夏氏走上前。素手抚上男人的肩,轻道:“老爷。如果我说,我不喜欢林西做长媳,老爷可会为了我坚持。”
高则诚猛的抬起头,眼眸一缩。
“这人是先夫人的人,与我不会一条心。大少爷得了她,如虎添翼。老爷尚还年轻,四十未到,父未老,子已强,这在皇室中,是大忌。”
高则诚深深的看着她,一言不发。
……
林西做了个梦,而且是个春梦。
梦里师弟将她抱了起来,把她轻轻放在床上,修长而白晳的手指,一颗颗的挑开她胸前的衣襟。

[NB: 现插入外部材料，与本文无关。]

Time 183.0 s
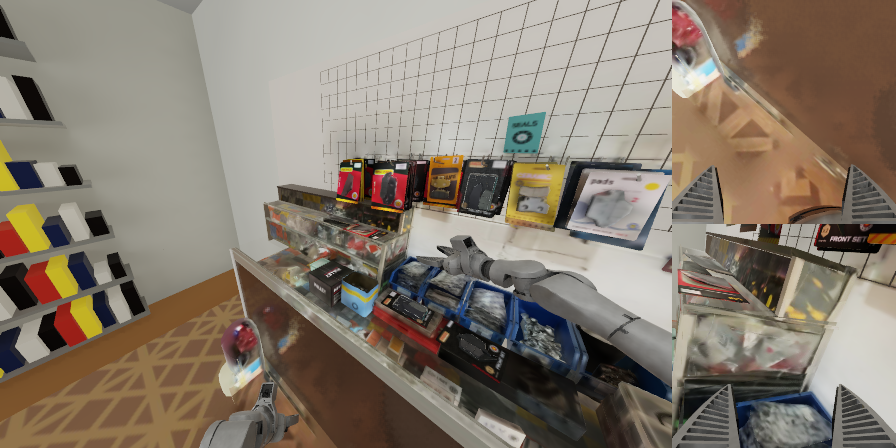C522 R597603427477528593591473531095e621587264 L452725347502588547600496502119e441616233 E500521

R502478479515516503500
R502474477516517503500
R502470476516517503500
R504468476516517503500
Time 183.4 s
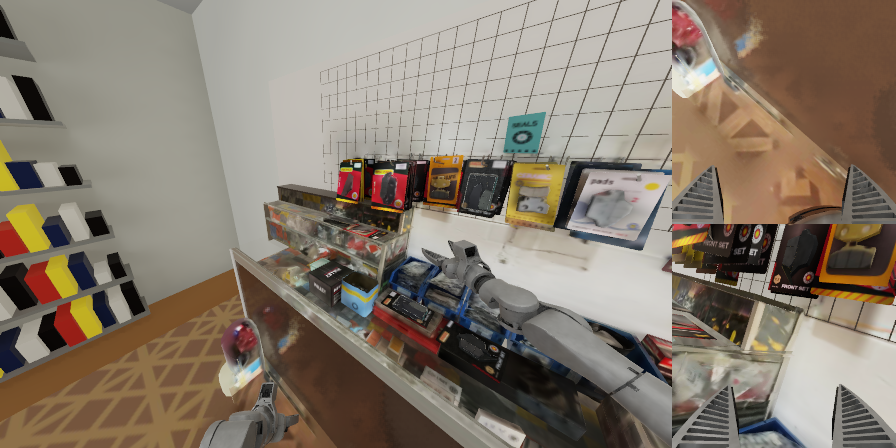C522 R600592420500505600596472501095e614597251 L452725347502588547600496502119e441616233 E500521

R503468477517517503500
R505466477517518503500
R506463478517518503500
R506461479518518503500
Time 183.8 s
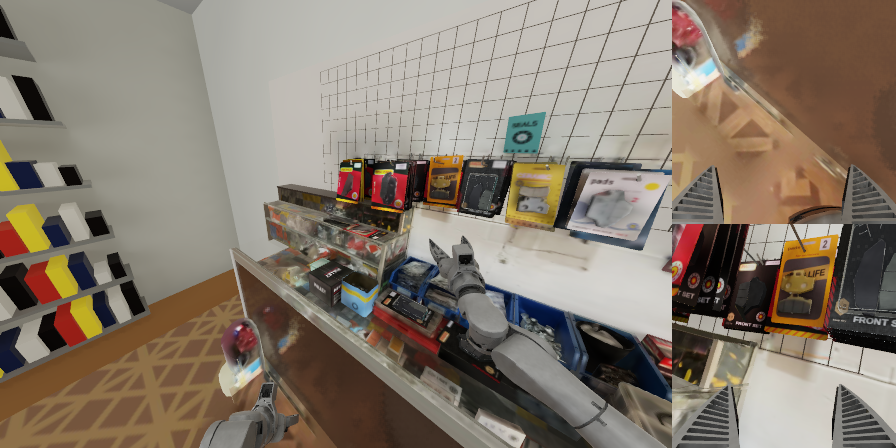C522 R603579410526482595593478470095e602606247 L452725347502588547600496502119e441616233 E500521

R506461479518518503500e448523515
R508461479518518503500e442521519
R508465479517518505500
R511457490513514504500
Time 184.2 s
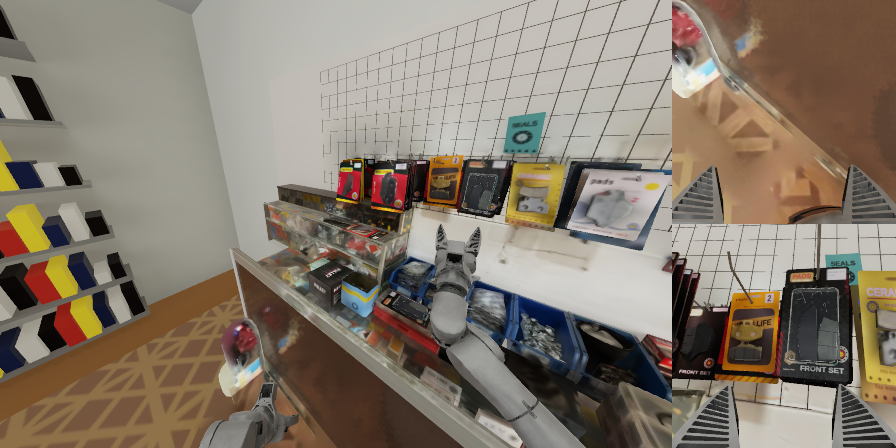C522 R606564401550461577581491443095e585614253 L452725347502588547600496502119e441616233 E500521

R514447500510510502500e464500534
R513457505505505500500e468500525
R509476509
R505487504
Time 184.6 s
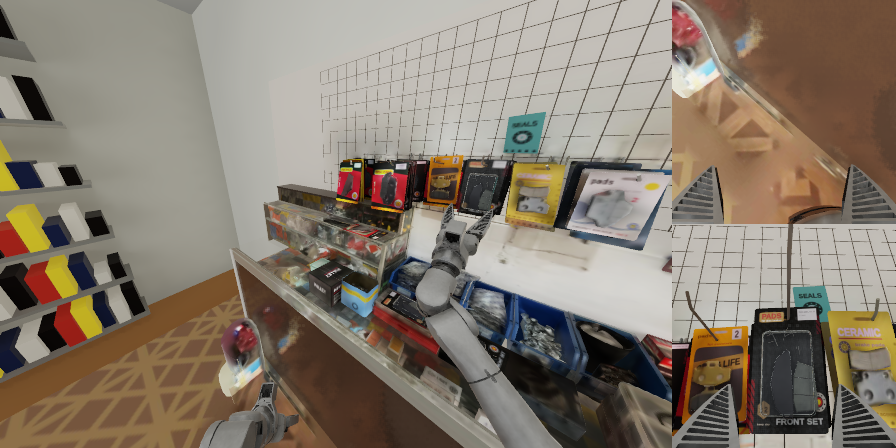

他解得十分耐心,半天才解一颗,仿佛这世上没有任何事情,能比得上这一颗扣子的重要性。
手指带着温度,时不时的触碰到她的下巴,有些痒,林西只觉得心中烦噪,十分的烦噪。她心里欺盼这扣子早些解开,她就能长长的松出一口气。
可偏偏这厮进展迟缓。林西气得大喝一声,一个鲤鱼打挺从床上跳了起来,推开那恼人的手,骂道:“真蠢,连个衣服都解不开。瞧我怎么解你的。”

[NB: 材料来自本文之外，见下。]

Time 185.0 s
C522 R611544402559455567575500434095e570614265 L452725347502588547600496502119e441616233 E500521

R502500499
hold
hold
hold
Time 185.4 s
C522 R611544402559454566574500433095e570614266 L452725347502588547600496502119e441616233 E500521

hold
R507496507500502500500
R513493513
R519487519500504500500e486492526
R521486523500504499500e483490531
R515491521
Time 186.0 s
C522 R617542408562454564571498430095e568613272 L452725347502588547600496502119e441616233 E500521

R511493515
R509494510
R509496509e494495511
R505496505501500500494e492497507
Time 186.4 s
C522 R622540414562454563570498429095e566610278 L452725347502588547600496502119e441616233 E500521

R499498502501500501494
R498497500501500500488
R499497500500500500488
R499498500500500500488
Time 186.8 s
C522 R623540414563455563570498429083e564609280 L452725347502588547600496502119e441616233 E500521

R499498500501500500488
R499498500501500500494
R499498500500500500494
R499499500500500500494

然后,一声脆响,她依稀,仿佛记得,她将师弟的衣襟粗鲁的撕开,露出白花紧实的胸膛。
“这胸肌,还委实有些诱人呢!”
她记得自己还不知死活的嘟囔了一句后,手脚并用的缠住了师弟,师弟身上凉凉的,她将自己滚烫的脸蛋贴上去,十分舒服啊!
舒服啊——
以后这样的春梦,要多做做。
林西惬意的翻了个身,脚如往常一般架到被子上,意想中的柔软没有传来,反而有些咯人。
“夏风,被子不软,换条软的来。”林西迷糊道。
“小西,你架在我身上,再换十条被子,也还是硬的!”
似一道响雷在林西耳边炸开,她猛的睁开眼睛,入眼的是一张如雕塑般的侧脸,脸上还冒出了几根胡茬。

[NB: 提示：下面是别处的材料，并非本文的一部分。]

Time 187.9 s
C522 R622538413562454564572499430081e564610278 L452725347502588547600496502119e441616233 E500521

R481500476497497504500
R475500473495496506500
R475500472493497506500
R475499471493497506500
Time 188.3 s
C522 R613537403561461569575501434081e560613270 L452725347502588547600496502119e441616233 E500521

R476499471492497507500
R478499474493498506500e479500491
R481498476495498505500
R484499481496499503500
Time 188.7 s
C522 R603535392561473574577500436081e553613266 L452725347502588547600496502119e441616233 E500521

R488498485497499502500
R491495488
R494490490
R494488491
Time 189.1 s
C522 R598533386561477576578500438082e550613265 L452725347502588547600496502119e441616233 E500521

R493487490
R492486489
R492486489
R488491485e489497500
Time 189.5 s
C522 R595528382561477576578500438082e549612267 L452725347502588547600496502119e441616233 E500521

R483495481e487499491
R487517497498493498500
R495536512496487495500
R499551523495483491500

她不敢相信的将眼睛睁大,然后揉了揉,顺着那胡茬往下看,自己正象只八爪鱼般将师弟死死的压在身下。
林西的脑袋有瞬间的短路。她忽然灵光一闪——男上女下,这是个霸道的姿势。
一声重重的叹息声自耳边响起,随之而来的是低沉的声音:“小西,你将我压在身下整整一夜了,是否……容我起身解个小解。”
“你……你……你怎么会在我床上!”林西噌的红了脸,心里有点虚。
林北默默的侧过脸,看了她一眼:“这是我床上!”
“我怎么会在你床上?”林西心虚却不输气势,问得理直气壮。
林北笑容和煦,道:“你喝醉了,抱着我不肯放,我就只能把你安置在我床上了。”
“胡说?”
林西从脸红到脚丫子:“我岂是这般厚颜无耻的人。”
“你不仅这般厚颜无耻,你还把我的衣服撕破了。”
“什么?”
林西迅速掀开被子,朝两人身上看了一眼,先是松出一口气,接着倒吸一口凉气。
松出的一口气,是因为自己衣裳穿得整齐。倒口凉气,是因为身旁这人——精赤着上身,只一条白色的亵裤束在小腹处。下面……下面……似乎……似乎……是一柱擎天。
林西掩而,不忍直视。
林北强忍着身下的一处灼热,闷哼一声闭上了眼睛。
“你不仅把我的衣服撕破了,还趁机在我胸前咬了一口。”
“我……我……怎么可能……做这等没有节操的事情?”
林西的心虚似波纹扩大,把脸闷在手心里,死活不肯露出来。看来昨晚并非是春梦,而是血淋淋的事实。怪不得这么逼真,这么传神。
林北指了指胸前,轻轻叹了口气道:“痕迹在此,小西啊,你不能抵赖啊!”
林西抬起身,从指缝里露出两只眼睛。果然不其,林北胸前靠左乳的地方,赫然八个带着血迹的牙印,极深。很显然,她下口的时候用足了吃奶的劲。